`Violet' Gives Audience Something To Sing About

------------------------------- Theater review

"Violet." Music by Jeanine Tesori, book and lyrics by Brian Crawley. Directed by Susan K. Schulman. A Contemporary Theatre, 700 Union St., Seattle. Tuesday-Sunday through Nov. 15. $10-$38. 206-292-7676. -------------------------------

In her book "Autobiography of a Face," Lucy Grealy writes movingly of being facially disfigured and afflicted with "the great tragedy" of feeling ugly and abnormal in a culture obsessed with external beauty. But she also tells of finally tapping into a source of joy and self-acceptance "deep and sonorous inside me."

A similar battle for self-esteem is waged in "Violet," a heartfelt little musical that drew attention and awards Off-Broadway last year and is now having its regional debut at A Contemporary Theatre.

While Grealy's saga was inspirational without sentimentality, "Violet" is a quasi-fairy tale that often settles for homespun platitudes and romantic contrivances at the expense of less pat choices.

Yet despite the simplistic and schmaltzy aspects of "Violet," the show has a genuine sincerity and sweetness that can pierce through one's skepticism. It gets a graceful staging at ACT by its original director, Sarah H. Schulman, with charming choreography by Kathleen Marshall. And it is blessed with some lovely indigenous music composed by Jeanine Tesori, sung out with conviction by a commendable cast.
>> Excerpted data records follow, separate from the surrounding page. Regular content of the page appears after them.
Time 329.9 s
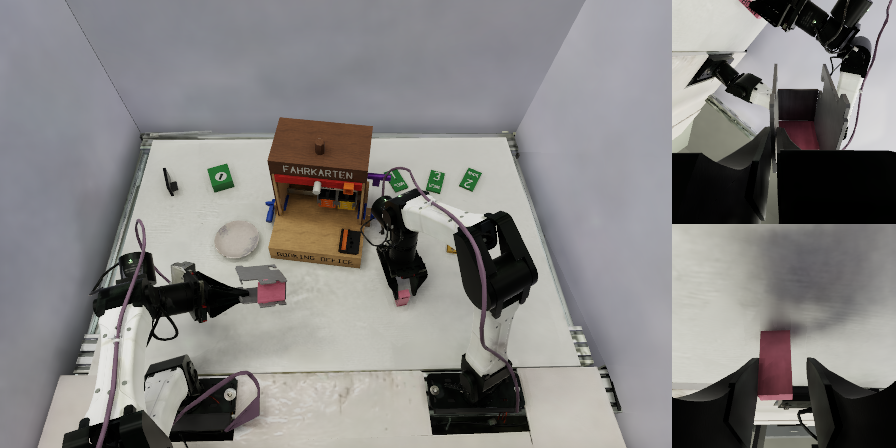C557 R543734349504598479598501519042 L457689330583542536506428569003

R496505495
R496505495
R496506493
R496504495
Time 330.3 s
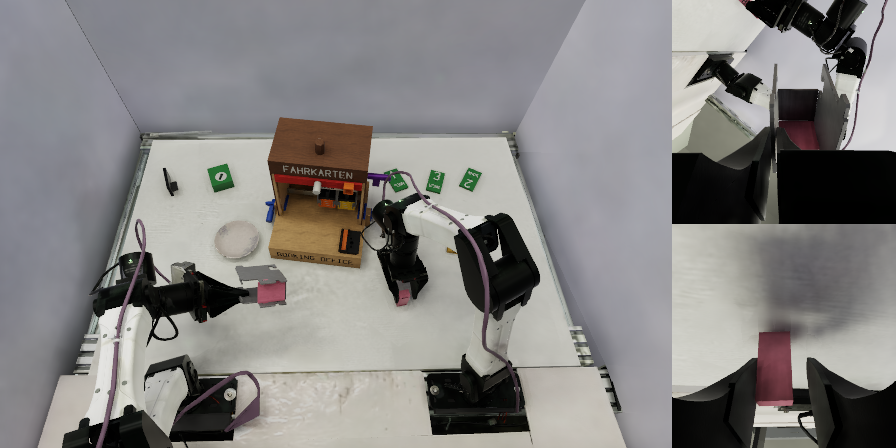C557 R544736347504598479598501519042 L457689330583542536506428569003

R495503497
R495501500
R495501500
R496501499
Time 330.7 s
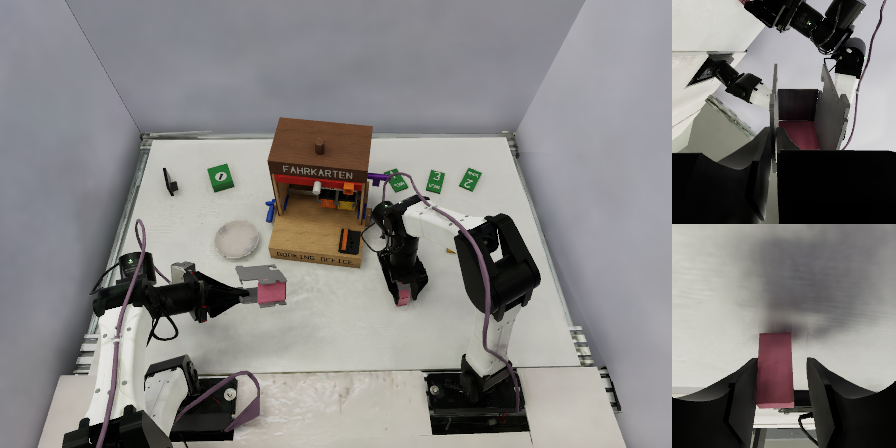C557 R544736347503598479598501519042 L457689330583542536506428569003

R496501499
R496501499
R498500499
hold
Based on the Doris Betts story, "The Ugliest Pilgrim," Brian Crawley's book for "Violet" follows the 1964 bus journey of a backwoods North Carolina woman, desperate to find a televangelist who'll pray away her prominent facial scar.
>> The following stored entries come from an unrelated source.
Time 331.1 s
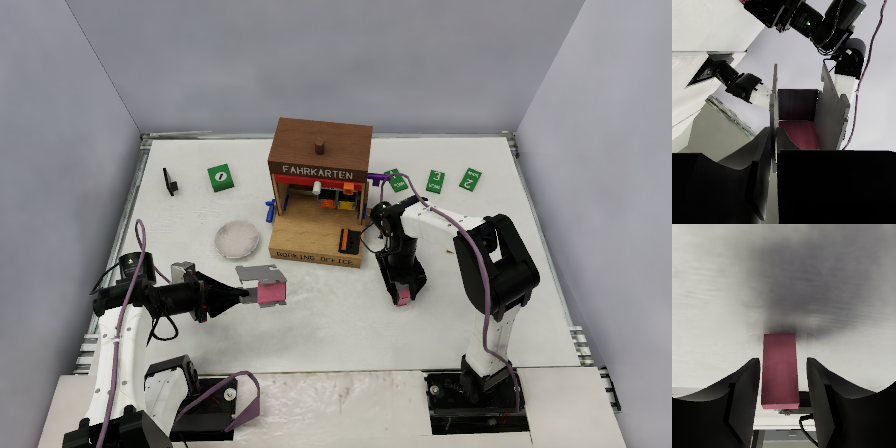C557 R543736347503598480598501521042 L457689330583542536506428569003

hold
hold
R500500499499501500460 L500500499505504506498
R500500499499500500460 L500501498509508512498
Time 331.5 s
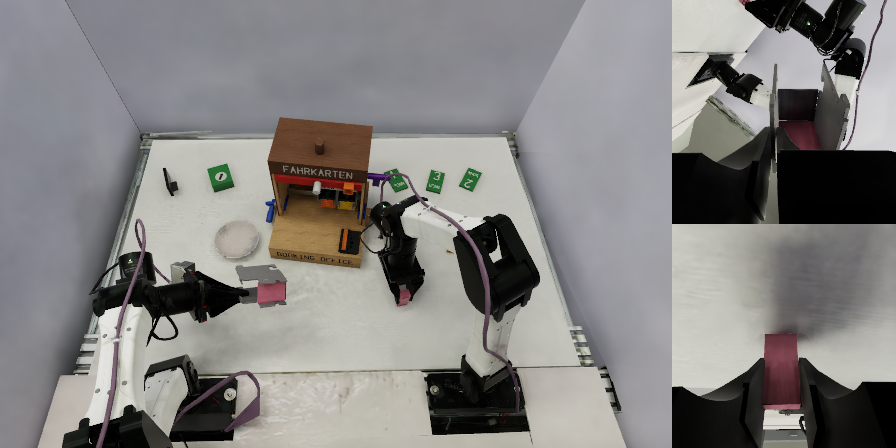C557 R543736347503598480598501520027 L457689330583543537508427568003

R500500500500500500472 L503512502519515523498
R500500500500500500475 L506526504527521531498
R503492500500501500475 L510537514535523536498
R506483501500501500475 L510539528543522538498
Enroute the spunky but obviously naive Violet (played powerfully here, as in New York, by Lauren Ward) finally enters the wider world. And she quickly cozies up with two young soldiers on the bus: the handsome, cocky Monty (Scott Beck) and more sensitive Flick (Robert Barry Fleming), a black man Violet at first insults but soon cares for.

The 25-year-old Violet's odyssey (conducted on Derek McLane's spare but clever set, well lit by Peter Kaczorowski) intersects with glimpses of her adolescent self (talented young Vicki Noon), leading up to the accident that scarred her. We witness young Vi's closeness with her widowed father (solid John Wilkerson), a humble man who encourages her strength but is the unintentional agent of her anguish.
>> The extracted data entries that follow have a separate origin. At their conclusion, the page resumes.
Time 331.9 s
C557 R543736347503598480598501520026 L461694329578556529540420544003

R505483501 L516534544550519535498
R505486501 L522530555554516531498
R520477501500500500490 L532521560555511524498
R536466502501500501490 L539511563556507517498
The plot of "Violet" can be easily picked apart. So the starved-for-affection protagonist has a sexual fling on her trip? Fine. But entrancing two men with her rough-grained charm? And Violet's eventual encounter with that slick Tulsa preacher proves ungainly, if not downright anti-climatic.

But as the spirited, melodic music flows forth, it expresses much about the Southern community Violet belongs to, and the black-white tensions and attractions that wrack it. With rippling piano and guitar-banjo-mandolin figures and rich vocal harmonies, Tesori's score is both folksy and sophisticated, lush and spare, a smart amalgam of country, church and blues idioms.

Especially rousing are the gospel numbers: the choral "Raise Me Up" (featuring terrific Roz White), exhortative "Let it Sing" (showing off Fleming's falsetto) and the uplifting finale, "Bring Me to Light." (Keesha Fleth and Sharva Maynard get shining solos elsewhere.)

Tesori likes to twist and elongate her melodies just enough to avoid conventional song structure, which befits Crawley's largely conversational lyrics. But there is one tender, stand-alone ballad at hand: "Lay Down Your Head," sung by Ward in a voice of new-pressed cider.

Baggily dressed (by designer Catherine Zuber), her face unearthly pale and limbs gawky, Ward's Violet exudes radiance and torment, dreaming over movie magazines but yearning for real redemption.

But note: Ward has no visible scar marring her raw-boned beauty. Some viewers may cry "Cop out!," yet by having to simultaneously imagine Violet's deformity and view her as "normal," we're challenged to sort through our own feelings about external/internal beauty, rather than having a make-up job do it for us.

More problematic is the naive suggestion that a black man falls for this "disfigured" white woman because he shares her feelings of being an outcast in an intolerant society. It's love as mutual victimhood.

But, imperfections and all, "Violet" (like its lead character) still has something "different" that recommends it. Plus the show makes you eager to hear more from the gifted Tesori.